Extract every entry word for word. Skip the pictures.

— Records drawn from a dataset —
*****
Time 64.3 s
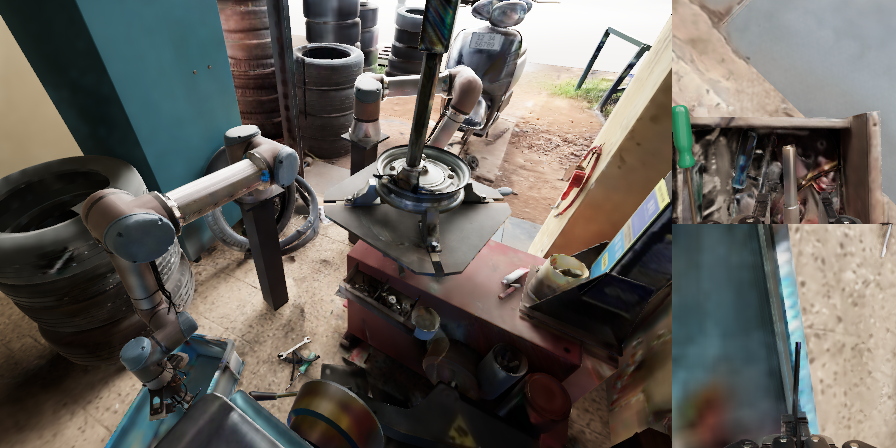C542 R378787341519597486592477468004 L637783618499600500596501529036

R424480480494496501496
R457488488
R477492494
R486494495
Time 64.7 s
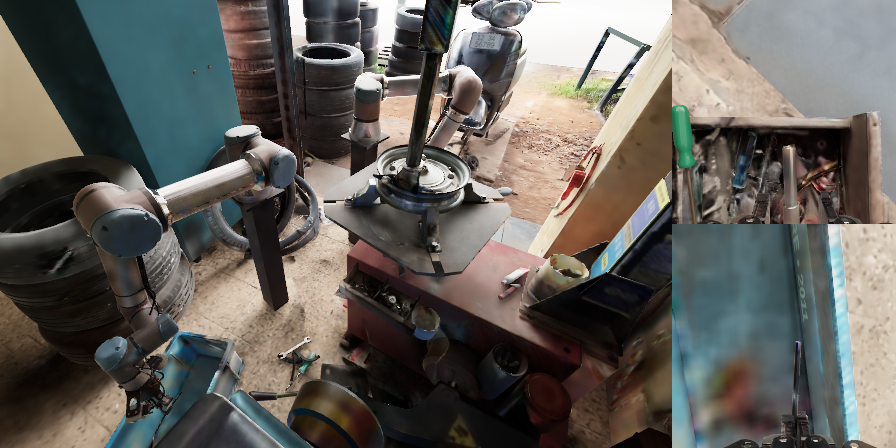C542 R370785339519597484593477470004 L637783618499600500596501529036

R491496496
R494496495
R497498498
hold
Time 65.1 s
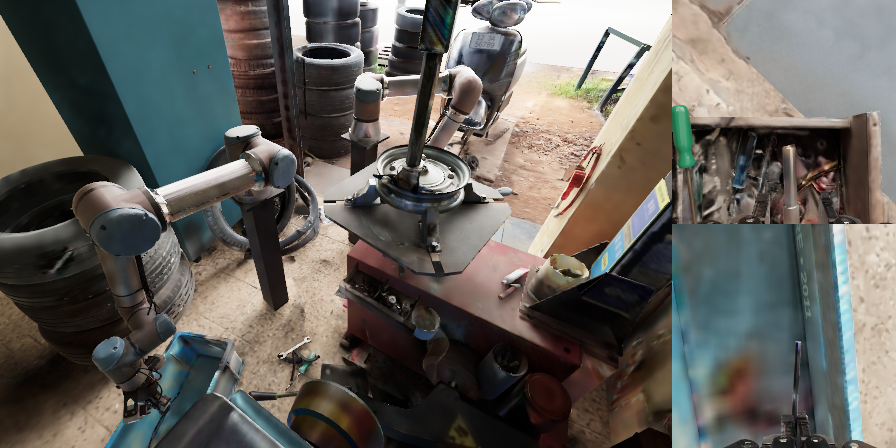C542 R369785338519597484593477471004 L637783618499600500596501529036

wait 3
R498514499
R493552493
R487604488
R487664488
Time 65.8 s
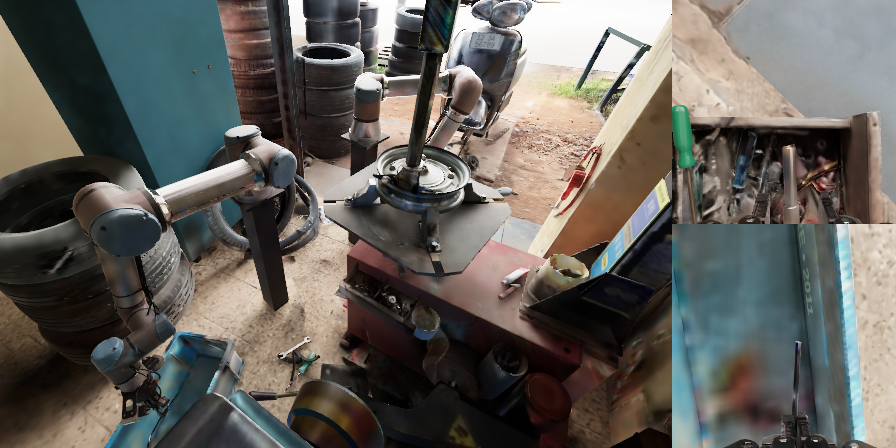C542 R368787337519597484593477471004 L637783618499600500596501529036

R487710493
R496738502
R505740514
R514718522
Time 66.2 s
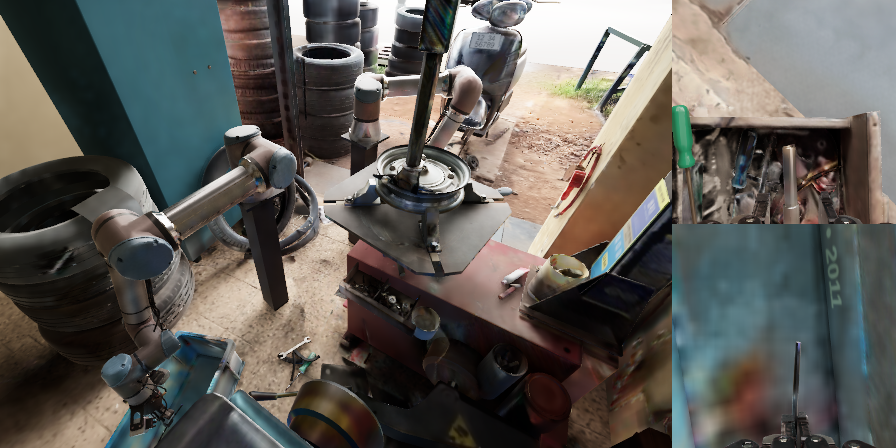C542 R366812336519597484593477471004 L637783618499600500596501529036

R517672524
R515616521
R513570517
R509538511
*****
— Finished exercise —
Time 64.3 s
C542 R378787341519597486592477468004 L637783618499600500596501529036

R424480480494496501496
R457488488
R477492494
R486494495
Time 64.7 s
C542 R370785339519597484593477470004 L637783618499600500596501529036

R491496496
R494496495
R497498498
hold
Time 65.1 s
C542 R369785338519597484593477471004 L637783618499600500596501529036

wait 3
R498514499
R493552493
R487604488
R487664488
Time 65.8 s
C542 R368787337519597484593477471004 L637783618499600500596501529036

R487710493
R496738502
R505740514
R514718522
Time 66.2 s
C542 R366812336519597484593477471004 L637783618499600500596501529036

R517672524
R515616521
R513570517
R509538511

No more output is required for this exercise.